Wilson Chandler – NYK [SF,PF]: Chandler was New York’s first-round draft pick in the 2007 NBA Draft. He’s got good athleticism and can play either forward position, but he will slot in at small forward. Not that he’ll play enough for it to matter, though. The Knicks are expected to compete for the postseason, so giving the rookie time to develop is not a priority as the 2007-08 season begins.

POINT/SHOOTING GUARD

* Jamal Crawford – NYK [SG]: Crawford benefits from New York trading Steve Francis – he’ll presumably be the starter at shooting guard. However, Randolph is expected to need the ball every bit as much as Curry, and since the Knicks will favor the inside game, Crawford will not be asked to shoot 15 times a game like he did last season. That could be okay from a fantasy perspective because Crawford’s a combo guard who can handle the ball and will have a chance to increase his assists while sacrificing scoring. New York is not an ideal situation for Crawford as a scorer, but he can put up numbers all across the board for a fantasy team.

* Stephon Marbury – NYK [PG]: Knicks coach Isiah Thomas has gotten Marbury to buy into the inside-first game featuring Eddy Curry. He’ll have to continue to play like that now that Zach Randolph is on board. Marbury’s a scorer at heart, but he will asked to do more to get his teammates involved in 2007-08.

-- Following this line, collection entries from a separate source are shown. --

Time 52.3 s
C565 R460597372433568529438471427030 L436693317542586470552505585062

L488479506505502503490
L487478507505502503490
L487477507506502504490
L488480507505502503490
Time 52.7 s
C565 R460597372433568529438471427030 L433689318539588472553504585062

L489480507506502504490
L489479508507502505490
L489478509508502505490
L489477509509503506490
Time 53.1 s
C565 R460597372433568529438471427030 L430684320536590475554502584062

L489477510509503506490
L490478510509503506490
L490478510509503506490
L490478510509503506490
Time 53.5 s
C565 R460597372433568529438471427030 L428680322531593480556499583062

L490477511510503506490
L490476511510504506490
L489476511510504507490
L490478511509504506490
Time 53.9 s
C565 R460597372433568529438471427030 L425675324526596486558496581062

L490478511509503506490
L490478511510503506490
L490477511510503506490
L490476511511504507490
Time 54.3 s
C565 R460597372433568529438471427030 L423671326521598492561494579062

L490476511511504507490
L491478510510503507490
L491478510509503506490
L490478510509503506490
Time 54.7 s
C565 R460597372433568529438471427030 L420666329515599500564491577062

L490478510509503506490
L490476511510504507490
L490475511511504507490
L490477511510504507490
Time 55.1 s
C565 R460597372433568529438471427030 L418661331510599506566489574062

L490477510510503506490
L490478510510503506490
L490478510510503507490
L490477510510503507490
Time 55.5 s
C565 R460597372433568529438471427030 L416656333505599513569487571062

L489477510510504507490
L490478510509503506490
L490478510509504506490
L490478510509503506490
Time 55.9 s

Nate Robinson – NYK [PG,SG]: Robinson can score in bunches and doesn’t need a lot of minutes to do so, but the Knicks would like him to develop more traditional point guard skills. He’s very athletic, can get to the basket and has a nice jump shot, but he turns the ball over as often as he dishes. Robinson could lose minutes to Mardy Collins.

Why? Robinson enters his third season and has yet to give the Knicks what they want in a point guard. The kid can score and is a legitimate three-point threat, but he hasn’t taken to the ball distribution/getting others part of the job. He has a career 1.7/1.4 assist-to-turnover ratio. The team has an option on him after this season and they’ll wait to see what he gives them this year.

Mardy Collins – NYK [PG,SG]: Collins finished out the season on a roll for the Knicks, averaging 14.8 points, 6.7 rebounds, 5.8 assists and 2.0 steals per game in April, which amounted to a mini-audition at point guard. That also came with four turnovers per game, but he’s normally a good decision-maker who doesn’t get too flashy. Robinson has never taken hold of the backup point guard job, so Collins could be making a move up in the rotation.

Why? Collins showed some stat-stuffing abilities in a late season audition at point guard and offers coach Isiah Thomas a guard that actually looks to pass first. He’s not an effective shooter, but won’t be asked to shoot much; he’ll usually be on the court with scorers. We look for him to pass Nate Robinson on the depth chart.

Fred Jones – NYK [SG,SF]: Jones came over from Portland in the deal for Randolph, mainly as a throw-in salary. He’s not a great shooter, so he has his limits as a scoring guard. He’s comfortable going to the basket, but there will not be enough playing time for him to make use of his skills.

Jared Jordan - NYK [PG,SG]: The Clippers drafted Jordan in the second round, and many argued that he was one of the best pure point guards in the draft. The Knicks acquired him in late September. There are huge questions about the Marist product's athleticism, and we expect him to spend this year gaining seasoning and strength in the NBDL.